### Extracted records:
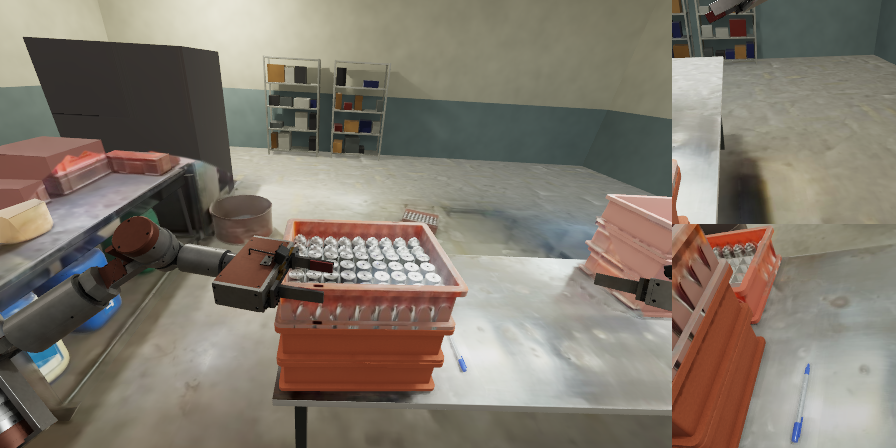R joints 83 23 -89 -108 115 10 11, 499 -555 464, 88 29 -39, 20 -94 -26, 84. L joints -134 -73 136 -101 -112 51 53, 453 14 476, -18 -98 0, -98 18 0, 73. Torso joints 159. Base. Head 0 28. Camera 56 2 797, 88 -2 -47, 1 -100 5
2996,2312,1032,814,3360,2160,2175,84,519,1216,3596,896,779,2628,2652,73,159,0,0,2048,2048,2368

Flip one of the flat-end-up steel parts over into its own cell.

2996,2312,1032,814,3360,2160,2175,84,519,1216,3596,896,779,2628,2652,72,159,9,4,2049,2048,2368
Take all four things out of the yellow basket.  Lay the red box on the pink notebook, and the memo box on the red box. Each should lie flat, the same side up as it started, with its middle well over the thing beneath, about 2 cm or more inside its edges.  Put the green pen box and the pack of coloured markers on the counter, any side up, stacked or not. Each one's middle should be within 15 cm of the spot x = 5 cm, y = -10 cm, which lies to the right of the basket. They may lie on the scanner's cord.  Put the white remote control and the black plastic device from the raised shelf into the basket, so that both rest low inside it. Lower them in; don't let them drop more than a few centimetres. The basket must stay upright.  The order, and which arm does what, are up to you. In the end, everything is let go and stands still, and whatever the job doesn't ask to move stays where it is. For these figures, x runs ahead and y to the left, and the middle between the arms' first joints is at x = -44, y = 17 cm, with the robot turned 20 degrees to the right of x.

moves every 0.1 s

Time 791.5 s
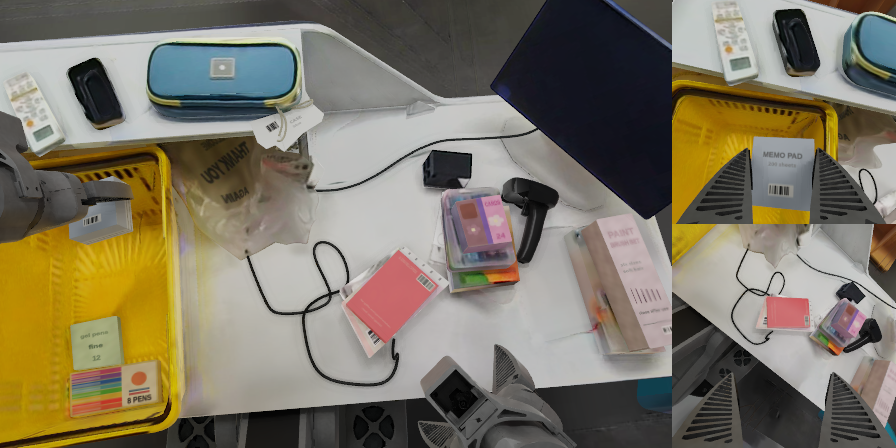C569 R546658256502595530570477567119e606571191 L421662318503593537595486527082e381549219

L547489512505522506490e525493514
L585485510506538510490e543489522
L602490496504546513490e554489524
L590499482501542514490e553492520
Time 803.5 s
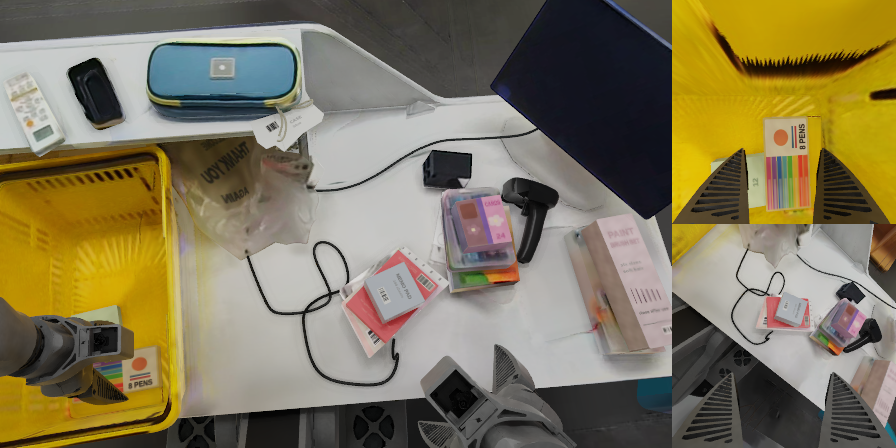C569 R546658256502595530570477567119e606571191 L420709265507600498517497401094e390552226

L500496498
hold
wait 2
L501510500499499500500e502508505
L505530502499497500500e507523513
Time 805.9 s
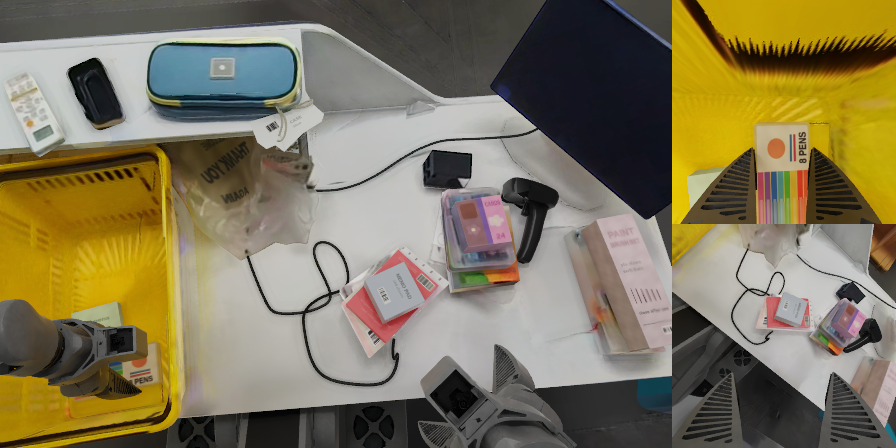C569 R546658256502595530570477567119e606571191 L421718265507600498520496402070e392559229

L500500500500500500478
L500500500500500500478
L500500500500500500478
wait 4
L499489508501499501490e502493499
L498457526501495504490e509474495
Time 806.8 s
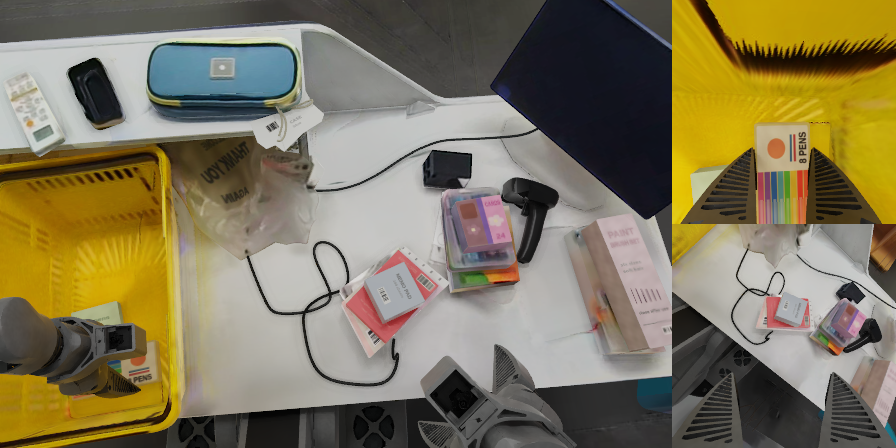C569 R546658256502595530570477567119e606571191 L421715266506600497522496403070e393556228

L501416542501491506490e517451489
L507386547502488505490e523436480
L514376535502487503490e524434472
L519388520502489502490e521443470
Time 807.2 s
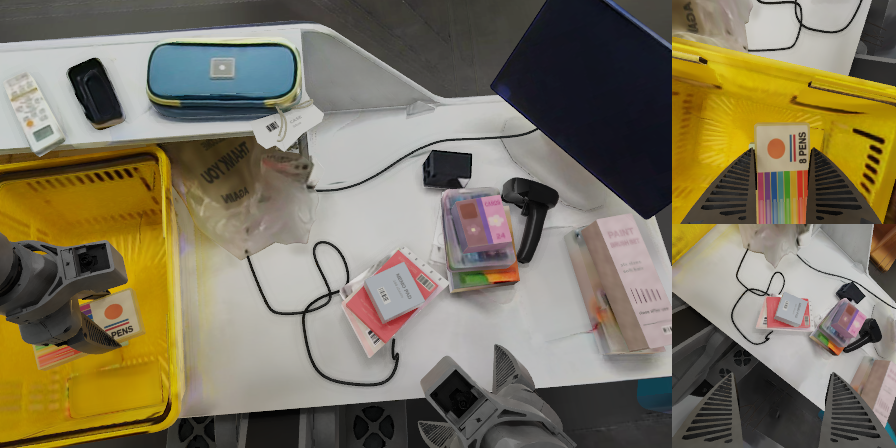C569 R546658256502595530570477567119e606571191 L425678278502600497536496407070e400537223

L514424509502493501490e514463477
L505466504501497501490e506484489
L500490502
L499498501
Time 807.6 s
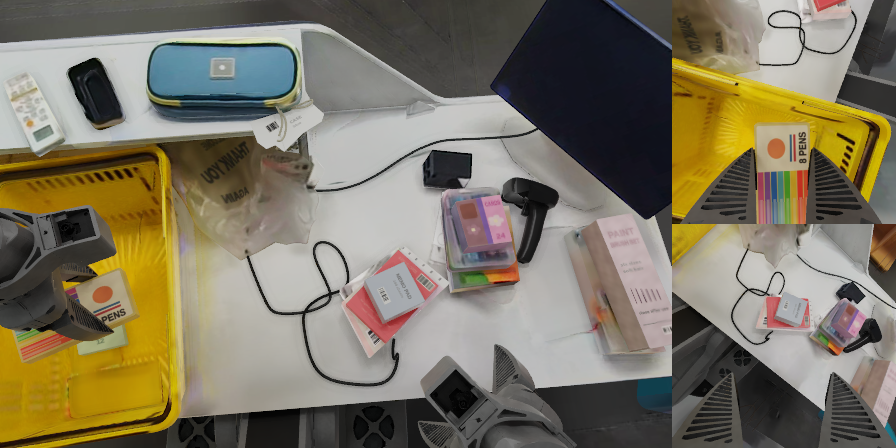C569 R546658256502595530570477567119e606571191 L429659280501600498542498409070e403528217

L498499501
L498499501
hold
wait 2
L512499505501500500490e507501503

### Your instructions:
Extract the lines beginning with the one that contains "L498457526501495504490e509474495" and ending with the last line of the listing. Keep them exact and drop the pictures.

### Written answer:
L498457526501495504490e509474495
Time 806.8 s
C569 R546658256502595530570477567119e606571191 L421715266506600497522496403070e393556228

L501416542501491506490e517451489
L507386547502488505490e523436480
L514376535502487503490e524434472
L519388520502489502490e521443470
Time 807.2 s
C569 R546658256502595530570477567119e606571191 L425678278502600497536496407070e400537223

L514424509502493501490e514463477
L505466504501497501490e506484489
L500490502
L499498501
Time 807.6 s
C569 R546658256502595530570477567119e606571191 L429659280501600498542498409070e403528217

L498499501
L498499501
hold
wait 2
L512499505501500500490e507501503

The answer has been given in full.